What We Can Actually See Inside LLMs Now

The gap narrowed fast

A year ago, “looking inside” a large language model mostly meant inspecting attention maps or probing hidden states. Useful sometimes, but not the same as understanding the model’s internal computation.

That changed in 2024 and 2025. Three developments matter:

Lab	What they did	Scale	Source
Anthropic	Extracted interpretable features from Claude 3 Sonnet using sparse autoencoders	34M features, 65%+ variance explained, fewer than 300 active features per token	Scaling Monosemanticity
Anthropic	Published “Mapping the Mind of a Large Language Model” with causal steering experiments	Millions of concepts identified, including the Golden Gate Bridge feature	Anthropic Research
DeepMind	Released Gemma Scope: 400+ sparse autoencoders for Gemma 2, 30M+ learned features	~15% of Gemma 2 9B training compute used for interpretability, 20 PiB of activations stored	Gemma Scope Blog

Mechanistic interpretability is no longer just an academic curiosity. It is becoming a practical tool.

How it works

The core question: what internal variables, circuits, and computations cause the model to do what it does?

Two hypotheses drive the field:

Hypothesis	What it means
Linear representation	Concepts are directions in activation space
Superposition	Models store more features than dimensions by overlapping them in nearly orthogonal directions

Source: Anthropic, Scaling Monosemanticity

That is why a single neuron does not equal one concept. A neuron participates in many concepts.

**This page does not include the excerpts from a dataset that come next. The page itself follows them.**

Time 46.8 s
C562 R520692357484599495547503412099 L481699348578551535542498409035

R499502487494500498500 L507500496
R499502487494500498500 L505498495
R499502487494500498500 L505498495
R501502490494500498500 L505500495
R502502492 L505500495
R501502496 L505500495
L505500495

A concept is spread across many neurons.

Sparse autoencoders (SAEs) solve this by decomposing activation vectors into a larger dictionary of learned features with a sparsity constraint, so only a few activate at once. DeepMind’s Gemma Scope used a JumpReLU SAE architecture trained at every layer and sublayer of Gemma 2.

What we actually found

Not just syntax. Real semantic structure.

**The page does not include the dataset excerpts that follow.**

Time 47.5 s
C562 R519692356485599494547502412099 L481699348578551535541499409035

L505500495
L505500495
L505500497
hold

Anthropic’s features from Claude 3 Sonnet include:

Feature category	Examples
Entities	Cities, people, atomic elements, scientific fields
Code	Programming syntax, bugs, code backdoors
Safety	Deception, sycophancy, bias, dangerous content, scam emails
Multilingual	Golden Gate Bridge fires on English, Japanese, Chinese, Greek, Vietnamese, Russian, and images

Source: Anthropic Research

The Golden Gate Bridge feature is especially clear. Anthropic found a local neighborhood including Alcatraz Island, Ghirardelli Square, the Golden State Warriors, Gavin Newsom, the 1906 earthquake, and Vertigo. That is not a keyword detector. It is a conceptual cluster.

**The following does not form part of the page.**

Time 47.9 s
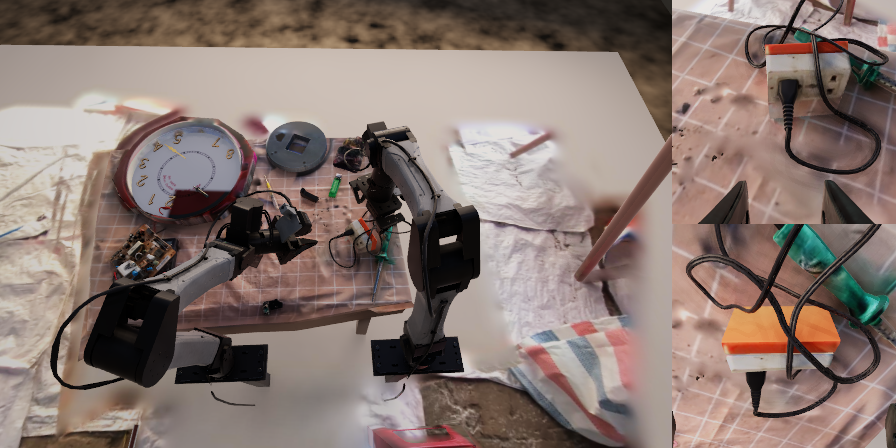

Critically, these features are causal. Anthropic ran steering experiments that made Claude answer as if it were the Golden Gate Bridge itself.

Why this matters for companies

Use case	What interpretability enables
Auditing	Ask whether a jailbreak feature, toxic content feature, or bias feature exists inside the model. Expose latent capabilities missed by input/output evaluation
Debugging	Inspect which features activate on specific failure cases. Trace circuits that cause hallucination or sycophancy on certain inputs
Compliance	The EU AI Act creates transparency obligations for certain AI systems. Interpretability provides documentation of known failure modes, internal safety analysis, and model governance artifacts

Source for compliance framing: EU Commission FAQ on transparent AI systems

Current tools

Tool	Use case	Source
TransformerLens	Transformer internals, activation patching, circuits	Research workflows
SAE-Vis	Visualizing sparse autoencoder features	Feature inspection
Neuronpedia	Feature browser, public SAE demos	Used by DeepMind for Gemma Scope

What still does not work

Limitation	Detail
Cannot map everything	Anthropic says discovered features are only a small subset. Full mapping would be cost-prohibitive
Circuits are still hard	Finding a feature does not explain how it gets used. Representation does not equal mechanism
Cross-layer superposition	Features distributed across layers complicate clean decompositions
Interpretations can be unstable	A feature can look semantic in one context and fuzzy in another. 2025 NeurIPS work on falsifying SAE explanations shows the community knows this
Scaling is expensive	Gemma Scope: 20 PiB of activations, hundreds of billions of SAE parameters

The right mental model

Mechanistic interpretability cannot yet fully explain general reasoning, prove a model is safe, or replace external evals and red-teaming.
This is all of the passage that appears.